When I stub my toe on the "rocks" that block the way to successful change in school districts, I remember the story of the Superintendent mentioned in the story above. Change is necessary. Who we serve, not change itself, requires us to move quickly. As I get older, I notice that I get increasingly impatient with the slow pace of change in K-12 education. Yet, change has occurred. My son, on the way home from school, answered the mobile phone. "We're on highway 604," he told her. I was shocked...he had never shown an awareness of where he was by street name or the name of the highway. "He's growing up," I said to myself. Then, I heard him say, "No one told me it was 604." He was acknowledging that he had grown up enough to know where he was. That's how change occurs.
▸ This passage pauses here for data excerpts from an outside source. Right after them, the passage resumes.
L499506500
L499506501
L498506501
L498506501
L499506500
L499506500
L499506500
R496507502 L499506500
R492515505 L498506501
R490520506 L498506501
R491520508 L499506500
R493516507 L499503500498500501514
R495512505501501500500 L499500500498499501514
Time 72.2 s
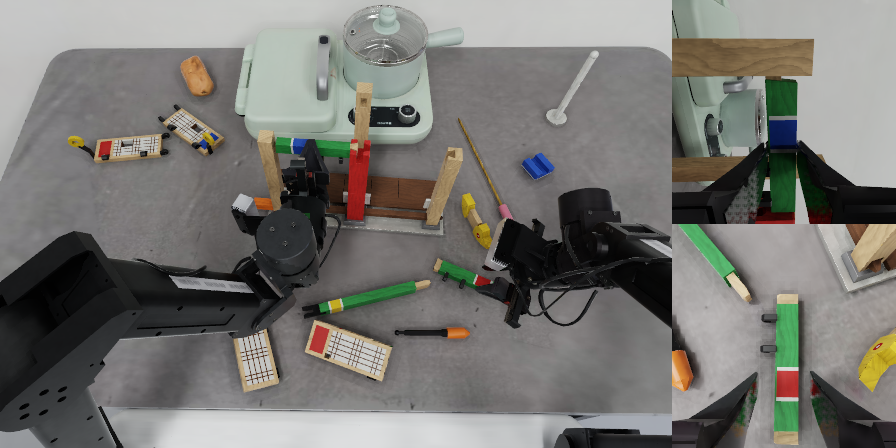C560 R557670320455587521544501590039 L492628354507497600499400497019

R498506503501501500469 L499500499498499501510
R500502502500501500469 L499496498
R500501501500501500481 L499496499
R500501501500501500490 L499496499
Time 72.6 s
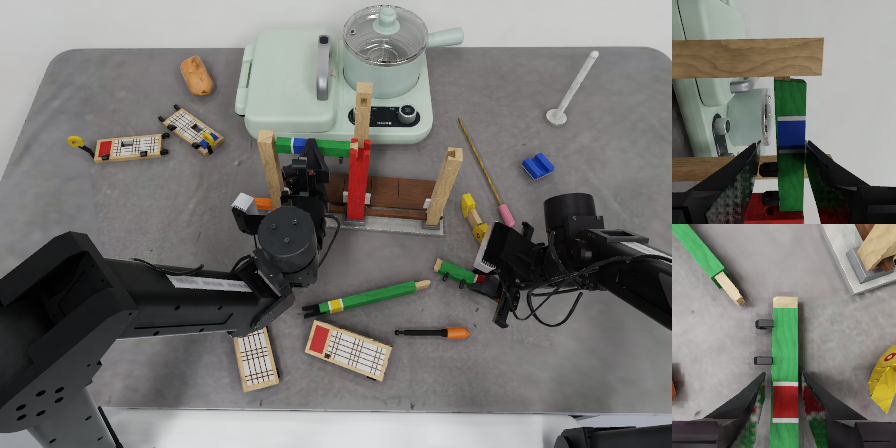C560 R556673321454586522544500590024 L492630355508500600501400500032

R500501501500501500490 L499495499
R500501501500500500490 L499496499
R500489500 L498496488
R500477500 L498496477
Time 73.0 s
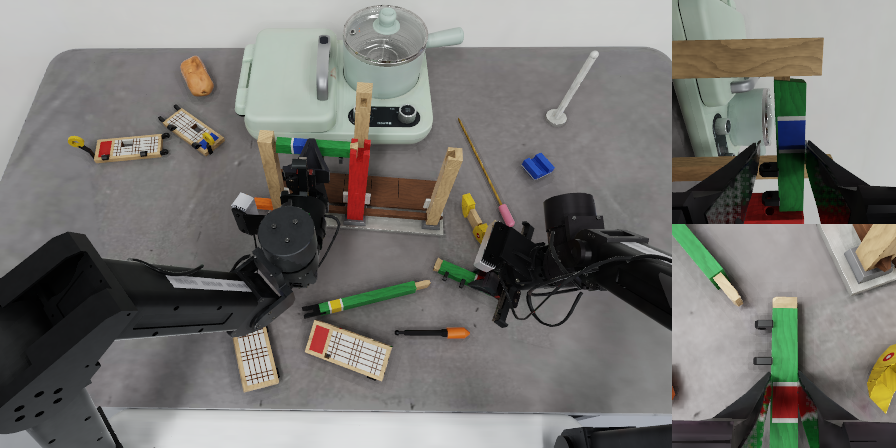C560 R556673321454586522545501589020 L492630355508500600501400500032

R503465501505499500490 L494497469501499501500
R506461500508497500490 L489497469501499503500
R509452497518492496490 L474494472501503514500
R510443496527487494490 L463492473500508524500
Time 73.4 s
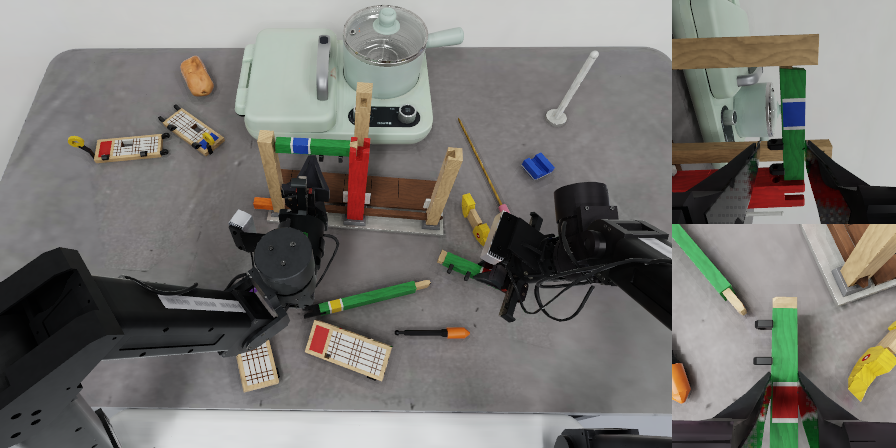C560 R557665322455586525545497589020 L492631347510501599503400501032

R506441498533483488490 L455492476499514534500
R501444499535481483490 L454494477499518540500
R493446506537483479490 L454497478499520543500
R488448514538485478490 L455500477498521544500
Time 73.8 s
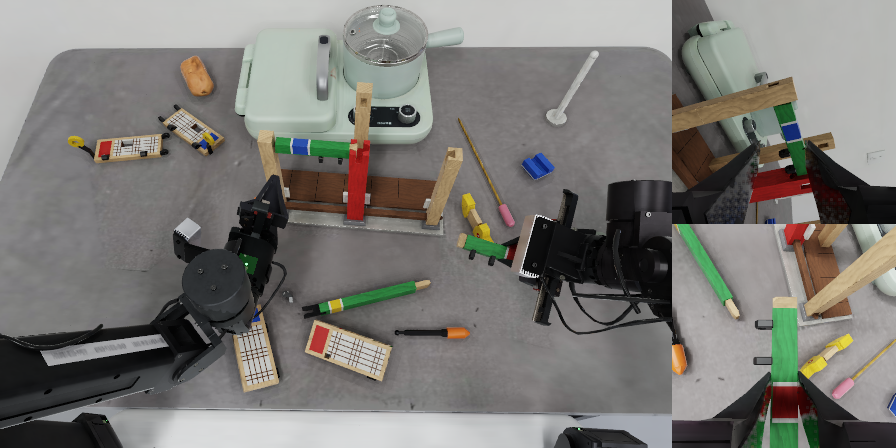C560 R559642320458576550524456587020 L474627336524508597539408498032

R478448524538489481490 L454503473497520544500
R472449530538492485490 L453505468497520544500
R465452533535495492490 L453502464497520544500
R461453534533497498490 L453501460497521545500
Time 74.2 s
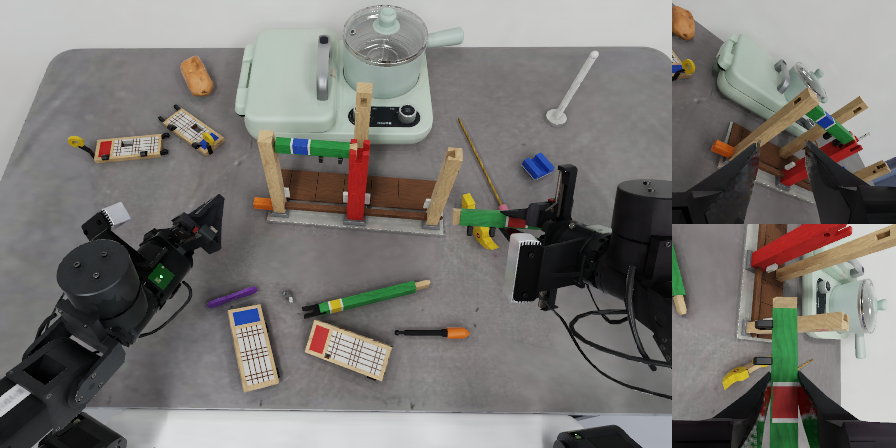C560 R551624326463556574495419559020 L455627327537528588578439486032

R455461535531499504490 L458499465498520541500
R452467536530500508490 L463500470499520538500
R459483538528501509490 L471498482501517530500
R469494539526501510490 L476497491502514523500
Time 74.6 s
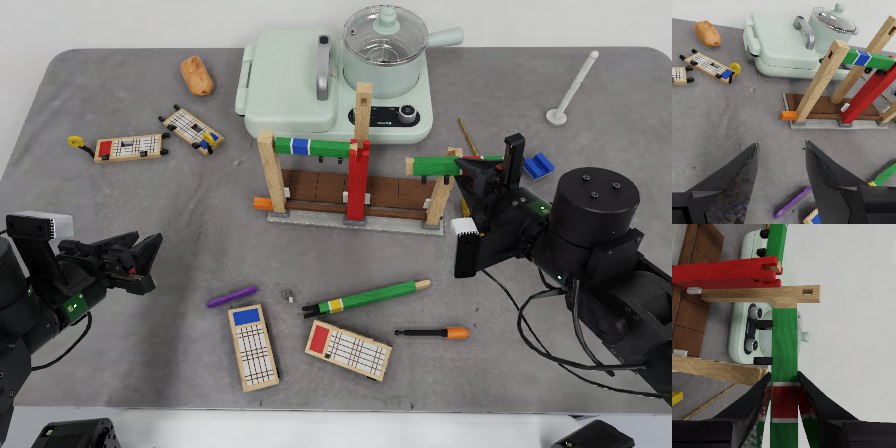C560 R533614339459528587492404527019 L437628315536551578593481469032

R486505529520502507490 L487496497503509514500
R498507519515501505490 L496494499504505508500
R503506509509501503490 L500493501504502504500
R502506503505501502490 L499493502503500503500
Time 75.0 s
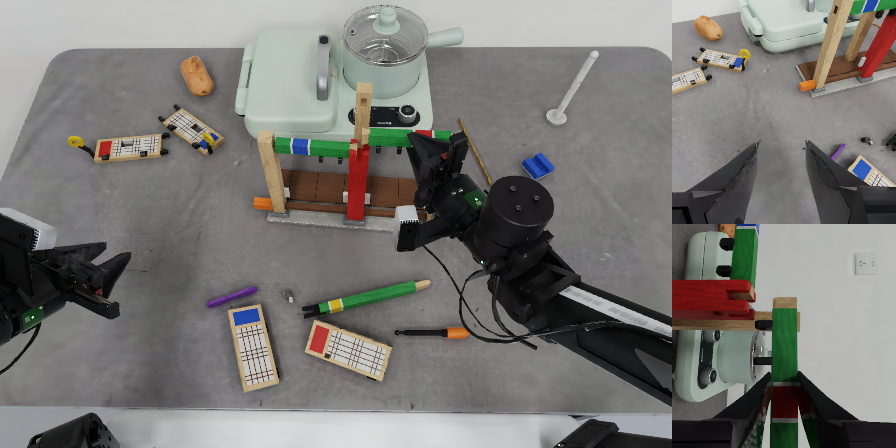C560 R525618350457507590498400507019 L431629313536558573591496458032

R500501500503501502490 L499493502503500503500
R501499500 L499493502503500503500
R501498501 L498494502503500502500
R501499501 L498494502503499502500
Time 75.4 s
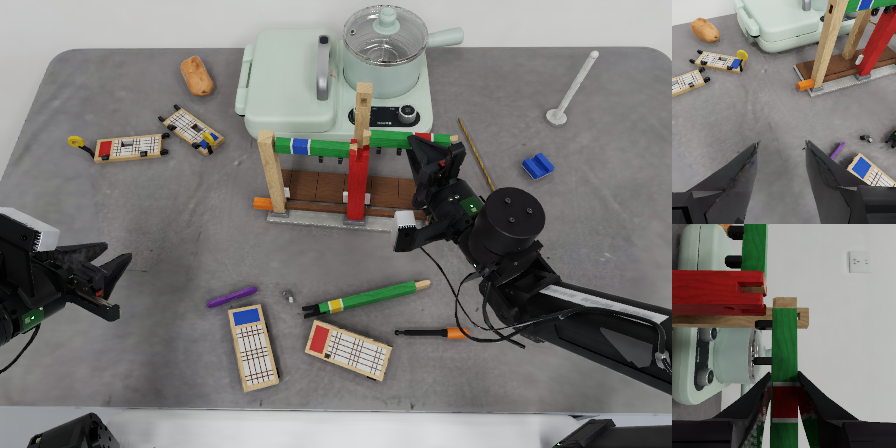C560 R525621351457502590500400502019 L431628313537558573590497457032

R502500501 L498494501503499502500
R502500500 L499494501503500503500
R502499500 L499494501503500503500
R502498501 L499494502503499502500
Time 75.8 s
But, it can also be an auto wreck, like the one that left a Putlitzer Prize writer suddenly, unexpectedly, dead. Which is better? I've seen both in education, and been grateful for both. In one district, upper administration was cleaned out as if by a plague. Prayers, some say, were answered and change happened. Other times, change is a dawning realization. Nature allows for both sudden and gradual changes...shouldn't we?

Note: An oldy but goody blog entry from LeaderTalk days.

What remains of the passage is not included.